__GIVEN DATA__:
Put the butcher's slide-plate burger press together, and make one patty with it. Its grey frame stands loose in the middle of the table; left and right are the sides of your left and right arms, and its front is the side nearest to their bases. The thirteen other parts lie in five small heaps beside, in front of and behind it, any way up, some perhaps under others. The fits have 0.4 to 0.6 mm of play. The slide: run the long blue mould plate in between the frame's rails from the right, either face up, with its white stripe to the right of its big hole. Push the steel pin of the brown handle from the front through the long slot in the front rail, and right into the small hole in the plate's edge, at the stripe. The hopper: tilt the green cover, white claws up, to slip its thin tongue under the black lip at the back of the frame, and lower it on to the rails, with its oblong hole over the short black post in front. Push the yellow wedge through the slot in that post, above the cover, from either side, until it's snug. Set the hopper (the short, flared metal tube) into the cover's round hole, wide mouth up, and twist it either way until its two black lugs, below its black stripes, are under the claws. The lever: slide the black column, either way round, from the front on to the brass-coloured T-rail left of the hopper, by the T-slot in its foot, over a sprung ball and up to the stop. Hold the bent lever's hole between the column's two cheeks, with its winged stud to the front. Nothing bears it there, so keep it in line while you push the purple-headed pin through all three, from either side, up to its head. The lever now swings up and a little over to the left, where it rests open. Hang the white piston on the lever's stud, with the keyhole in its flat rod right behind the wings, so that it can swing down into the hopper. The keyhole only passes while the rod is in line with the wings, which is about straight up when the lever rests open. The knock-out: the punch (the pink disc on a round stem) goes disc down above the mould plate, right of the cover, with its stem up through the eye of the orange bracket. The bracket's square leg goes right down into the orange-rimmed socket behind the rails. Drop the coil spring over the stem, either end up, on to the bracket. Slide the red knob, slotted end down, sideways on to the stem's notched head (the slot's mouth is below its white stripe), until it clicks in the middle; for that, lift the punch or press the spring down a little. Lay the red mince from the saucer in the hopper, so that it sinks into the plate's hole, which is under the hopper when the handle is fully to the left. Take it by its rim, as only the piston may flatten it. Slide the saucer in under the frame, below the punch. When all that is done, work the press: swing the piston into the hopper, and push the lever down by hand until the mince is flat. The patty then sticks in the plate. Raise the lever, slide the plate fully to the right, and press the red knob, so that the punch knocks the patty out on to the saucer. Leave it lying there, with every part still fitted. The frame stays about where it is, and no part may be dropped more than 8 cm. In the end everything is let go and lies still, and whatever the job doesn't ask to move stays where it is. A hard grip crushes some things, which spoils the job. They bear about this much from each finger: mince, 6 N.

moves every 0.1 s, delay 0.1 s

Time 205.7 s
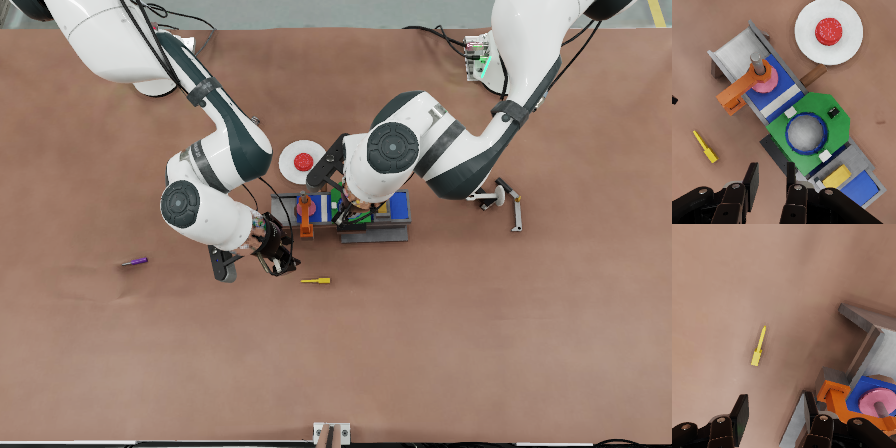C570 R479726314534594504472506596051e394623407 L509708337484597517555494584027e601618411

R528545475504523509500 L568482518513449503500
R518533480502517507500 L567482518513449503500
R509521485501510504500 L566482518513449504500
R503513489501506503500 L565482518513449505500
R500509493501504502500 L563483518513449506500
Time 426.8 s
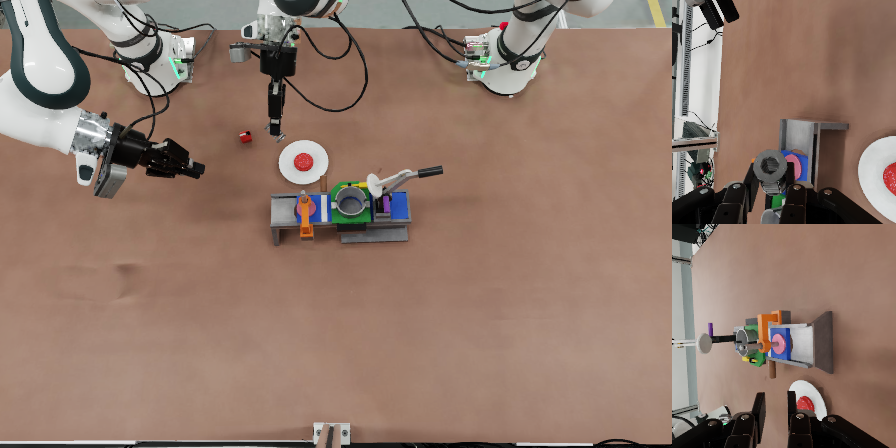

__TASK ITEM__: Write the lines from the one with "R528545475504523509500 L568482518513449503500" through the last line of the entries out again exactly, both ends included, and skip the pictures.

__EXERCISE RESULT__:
R528545475504523509500 L568482518513449503500
R518533480502517507500 L567482518513449503500
R509521485501510504500 L566482518513449504500
R503513489501506503500 L565482518513449505500
R500509493501504502500 L563483518513449506500
Time 426.8 s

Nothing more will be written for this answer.